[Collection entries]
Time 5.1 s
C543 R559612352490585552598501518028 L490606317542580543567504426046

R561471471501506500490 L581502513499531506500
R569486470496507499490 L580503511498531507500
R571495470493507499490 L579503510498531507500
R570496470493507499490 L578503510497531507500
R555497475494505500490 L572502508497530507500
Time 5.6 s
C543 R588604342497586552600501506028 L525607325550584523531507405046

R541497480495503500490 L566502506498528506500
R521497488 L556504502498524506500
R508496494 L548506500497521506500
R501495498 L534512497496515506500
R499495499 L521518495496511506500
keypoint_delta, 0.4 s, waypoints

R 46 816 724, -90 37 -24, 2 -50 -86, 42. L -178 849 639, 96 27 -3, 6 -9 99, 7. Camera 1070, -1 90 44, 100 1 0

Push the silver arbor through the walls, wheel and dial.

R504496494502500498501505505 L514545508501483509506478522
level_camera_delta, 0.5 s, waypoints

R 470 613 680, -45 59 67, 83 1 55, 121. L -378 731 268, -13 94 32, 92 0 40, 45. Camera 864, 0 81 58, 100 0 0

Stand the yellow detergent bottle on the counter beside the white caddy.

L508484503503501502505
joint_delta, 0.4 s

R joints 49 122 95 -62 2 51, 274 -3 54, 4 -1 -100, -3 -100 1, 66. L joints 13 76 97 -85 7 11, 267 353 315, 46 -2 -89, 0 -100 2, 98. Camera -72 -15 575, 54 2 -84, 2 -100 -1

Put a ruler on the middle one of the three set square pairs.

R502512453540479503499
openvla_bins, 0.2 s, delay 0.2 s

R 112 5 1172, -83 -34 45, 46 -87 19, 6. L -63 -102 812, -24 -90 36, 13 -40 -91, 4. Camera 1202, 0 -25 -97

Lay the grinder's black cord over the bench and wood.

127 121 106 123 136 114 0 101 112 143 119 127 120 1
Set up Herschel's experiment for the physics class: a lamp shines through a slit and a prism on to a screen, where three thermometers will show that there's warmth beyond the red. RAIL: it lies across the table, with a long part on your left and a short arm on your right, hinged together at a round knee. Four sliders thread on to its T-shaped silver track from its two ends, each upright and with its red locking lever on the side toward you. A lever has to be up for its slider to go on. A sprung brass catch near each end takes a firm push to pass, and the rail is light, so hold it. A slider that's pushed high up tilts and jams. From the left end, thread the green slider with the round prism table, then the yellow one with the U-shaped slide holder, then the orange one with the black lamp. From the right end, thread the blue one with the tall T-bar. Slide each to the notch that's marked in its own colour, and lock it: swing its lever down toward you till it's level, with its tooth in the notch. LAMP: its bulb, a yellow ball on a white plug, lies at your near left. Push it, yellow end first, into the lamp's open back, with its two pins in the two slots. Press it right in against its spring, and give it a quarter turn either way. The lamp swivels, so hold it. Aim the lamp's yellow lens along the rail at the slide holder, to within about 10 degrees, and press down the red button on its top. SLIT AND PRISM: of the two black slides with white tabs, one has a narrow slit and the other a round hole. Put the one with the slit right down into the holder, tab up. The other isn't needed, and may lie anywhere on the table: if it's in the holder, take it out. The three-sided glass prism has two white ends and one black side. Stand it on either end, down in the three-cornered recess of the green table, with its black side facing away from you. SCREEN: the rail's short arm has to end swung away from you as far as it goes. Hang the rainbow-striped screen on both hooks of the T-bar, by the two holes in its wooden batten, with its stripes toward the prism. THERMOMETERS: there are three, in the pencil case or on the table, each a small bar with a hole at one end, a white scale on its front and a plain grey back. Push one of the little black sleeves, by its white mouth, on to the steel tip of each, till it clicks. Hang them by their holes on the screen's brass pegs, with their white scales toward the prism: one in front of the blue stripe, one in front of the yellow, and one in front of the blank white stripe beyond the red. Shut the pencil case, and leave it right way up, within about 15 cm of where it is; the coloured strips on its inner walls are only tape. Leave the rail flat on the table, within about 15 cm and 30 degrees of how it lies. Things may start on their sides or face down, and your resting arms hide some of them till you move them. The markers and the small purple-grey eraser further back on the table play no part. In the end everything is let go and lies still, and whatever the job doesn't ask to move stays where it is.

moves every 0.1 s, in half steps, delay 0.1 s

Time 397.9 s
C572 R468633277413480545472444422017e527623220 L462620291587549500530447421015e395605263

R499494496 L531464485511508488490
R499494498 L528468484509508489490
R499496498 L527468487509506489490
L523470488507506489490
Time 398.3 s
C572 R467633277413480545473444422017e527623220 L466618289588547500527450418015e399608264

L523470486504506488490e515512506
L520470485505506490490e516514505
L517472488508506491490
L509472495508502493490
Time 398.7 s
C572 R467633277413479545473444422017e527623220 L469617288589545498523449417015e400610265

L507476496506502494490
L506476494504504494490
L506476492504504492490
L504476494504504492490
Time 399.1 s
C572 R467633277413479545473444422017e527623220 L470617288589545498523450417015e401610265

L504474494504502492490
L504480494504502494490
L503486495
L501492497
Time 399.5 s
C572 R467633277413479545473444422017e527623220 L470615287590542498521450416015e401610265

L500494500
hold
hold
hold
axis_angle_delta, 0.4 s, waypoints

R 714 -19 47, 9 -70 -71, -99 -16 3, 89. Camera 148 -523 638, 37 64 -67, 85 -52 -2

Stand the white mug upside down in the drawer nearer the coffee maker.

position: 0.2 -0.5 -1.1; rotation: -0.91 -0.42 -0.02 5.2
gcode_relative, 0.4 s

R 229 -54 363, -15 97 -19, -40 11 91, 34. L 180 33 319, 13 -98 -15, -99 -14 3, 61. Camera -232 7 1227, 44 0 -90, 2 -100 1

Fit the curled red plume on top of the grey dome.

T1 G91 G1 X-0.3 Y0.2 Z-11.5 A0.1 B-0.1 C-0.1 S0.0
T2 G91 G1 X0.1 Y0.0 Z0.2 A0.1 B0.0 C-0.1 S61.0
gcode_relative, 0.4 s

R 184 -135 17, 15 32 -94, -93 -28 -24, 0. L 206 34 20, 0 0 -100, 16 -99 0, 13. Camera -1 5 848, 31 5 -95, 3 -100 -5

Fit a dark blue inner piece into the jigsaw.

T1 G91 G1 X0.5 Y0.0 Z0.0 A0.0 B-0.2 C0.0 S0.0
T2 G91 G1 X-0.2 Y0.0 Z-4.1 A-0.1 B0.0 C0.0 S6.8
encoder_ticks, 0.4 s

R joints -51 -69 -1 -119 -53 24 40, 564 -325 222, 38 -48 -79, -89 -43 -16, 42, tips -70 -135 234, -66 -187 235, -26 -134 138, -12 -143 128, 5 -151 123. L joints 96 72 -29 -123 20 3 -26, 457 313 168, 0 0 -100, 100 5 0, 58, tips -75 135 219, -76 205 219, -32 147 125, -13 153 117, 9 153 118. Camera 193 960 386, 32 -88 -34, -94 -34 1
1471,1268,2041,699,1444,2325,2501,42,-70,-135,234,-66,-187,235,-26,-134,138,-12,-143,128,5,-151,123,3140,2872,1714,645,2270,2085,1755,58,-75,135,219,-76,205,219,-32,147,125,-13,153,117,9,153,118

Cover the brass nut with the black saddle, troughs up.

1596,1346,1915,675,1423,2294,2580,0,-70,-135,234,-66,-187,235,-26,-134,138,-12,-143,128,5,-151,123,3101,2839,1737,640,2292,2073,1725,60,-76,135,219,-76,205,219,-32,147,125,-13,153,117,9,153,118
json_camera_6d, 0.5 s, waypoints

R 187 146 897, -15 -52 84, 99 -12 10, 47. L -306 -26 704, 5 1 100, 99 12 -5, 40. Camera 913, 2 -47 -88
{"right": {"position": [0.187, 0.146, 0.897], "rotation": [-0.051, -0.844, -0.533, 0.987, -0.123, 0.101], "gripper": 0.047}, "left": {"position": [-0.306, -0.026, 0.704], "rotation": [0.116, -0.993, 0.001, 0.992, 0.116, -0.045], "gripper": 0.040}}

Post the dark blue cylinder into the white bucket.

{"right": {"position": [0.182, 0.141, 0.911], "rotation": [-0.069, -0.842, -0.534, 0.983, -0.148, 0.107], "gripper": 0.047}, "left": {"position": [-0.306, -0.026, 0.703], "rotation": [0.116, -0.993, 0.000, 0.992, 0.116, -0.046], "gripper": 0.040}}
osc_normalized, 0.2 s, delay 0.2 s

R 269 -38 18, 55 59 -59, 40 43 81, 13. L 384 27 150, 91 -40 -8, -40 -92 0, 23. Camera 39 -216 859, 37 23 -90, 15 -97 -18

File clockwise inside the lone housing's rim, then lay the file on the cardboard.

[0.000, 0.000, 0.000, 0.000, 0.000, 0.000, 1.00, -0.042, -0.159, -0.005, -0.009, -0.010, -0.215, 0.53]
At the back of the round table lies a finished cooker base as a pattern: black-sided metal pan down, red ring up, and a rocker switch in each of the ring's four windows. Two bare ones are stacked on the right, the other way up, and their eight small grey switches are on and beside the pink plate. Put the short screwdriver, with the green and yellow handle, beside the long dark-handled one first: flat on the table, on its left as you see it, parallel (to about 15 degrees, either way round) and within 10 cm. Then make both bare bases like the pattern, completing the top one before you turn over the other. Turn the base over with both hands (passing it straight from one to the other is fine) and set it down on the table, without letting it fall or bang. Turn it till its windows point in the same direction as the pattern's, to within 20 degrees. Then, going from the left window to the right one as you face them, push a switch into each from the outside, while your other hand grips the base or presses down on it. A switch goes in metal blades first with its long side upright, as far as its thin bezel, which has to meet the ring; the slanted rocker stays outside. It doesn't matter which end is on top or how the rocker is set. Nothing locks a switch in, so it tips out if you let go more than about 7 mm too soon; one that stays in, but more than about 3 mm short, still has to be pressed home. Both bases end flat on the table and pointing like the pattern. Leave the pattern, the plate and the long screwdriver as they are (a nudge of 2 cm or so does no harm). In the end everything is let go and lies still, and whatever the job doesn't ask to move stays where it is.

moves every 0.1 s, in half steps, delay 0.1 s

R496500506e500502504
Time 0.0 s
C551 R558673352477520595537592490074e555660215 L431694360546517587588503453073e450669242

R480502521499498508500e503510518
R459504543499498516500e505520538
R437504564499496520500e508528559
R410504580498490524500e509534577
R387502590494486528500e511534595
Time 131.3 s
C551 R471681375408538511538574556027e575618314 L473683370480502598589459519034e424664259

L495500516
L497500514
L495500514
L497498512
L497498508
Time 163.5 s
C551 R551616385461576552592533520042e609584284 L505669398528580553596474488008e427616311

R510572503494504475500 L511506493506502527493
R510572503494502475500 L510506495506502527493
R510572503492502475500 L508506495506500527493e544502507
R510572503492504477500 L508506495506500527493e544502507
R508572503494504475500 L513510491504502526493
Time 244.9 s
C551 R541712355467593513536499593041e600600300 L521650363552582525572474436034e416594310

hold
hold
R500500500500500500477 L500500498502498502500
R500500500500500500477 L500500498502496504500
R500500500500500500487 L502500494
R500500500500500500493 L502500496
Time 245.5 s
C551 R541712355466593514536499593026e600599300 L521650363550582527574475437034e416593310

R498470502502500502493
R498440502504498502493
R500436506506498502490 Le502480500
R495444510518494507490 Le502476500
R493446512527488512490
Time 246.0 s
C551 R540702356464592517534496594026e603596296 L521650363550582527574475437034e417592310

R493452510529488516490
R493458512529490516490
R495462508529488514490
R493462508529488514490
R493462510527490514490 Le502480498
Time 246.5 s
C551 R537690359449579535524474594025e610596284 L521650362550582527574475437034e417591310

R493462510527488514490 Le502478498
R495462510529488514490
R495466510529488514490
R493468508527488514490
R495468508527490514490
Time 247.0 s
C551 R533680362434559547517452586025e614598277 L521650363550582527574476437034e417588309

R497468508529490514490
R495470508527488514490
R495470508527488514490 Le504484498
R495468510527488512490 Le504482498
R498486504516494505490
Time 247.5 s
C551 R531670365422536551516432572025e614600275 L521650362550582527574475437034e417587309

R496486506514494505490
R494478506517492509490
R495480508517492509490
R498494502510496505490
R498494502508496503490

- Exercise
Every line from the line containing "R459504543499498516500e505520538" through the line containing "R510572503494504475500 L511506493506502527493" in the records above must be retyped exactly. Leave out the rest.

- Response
R459504543499498516500e505520538
R437504564499496520500e508528559
R410504580498490524500e509534577
R387502590494486528500e511534595
Time 131.3 s
C551 R471681375408538511538574556027e575618314 L473683370480502598589459519034e424664259

L495500516
L497500514
L495500514
L497498512
L497498508
Time 163.5 s
C551 R551616385461576552592533520042e609584284 L505669398528580553596474488008e427616311

R510572503494504475500 L511506493506502527493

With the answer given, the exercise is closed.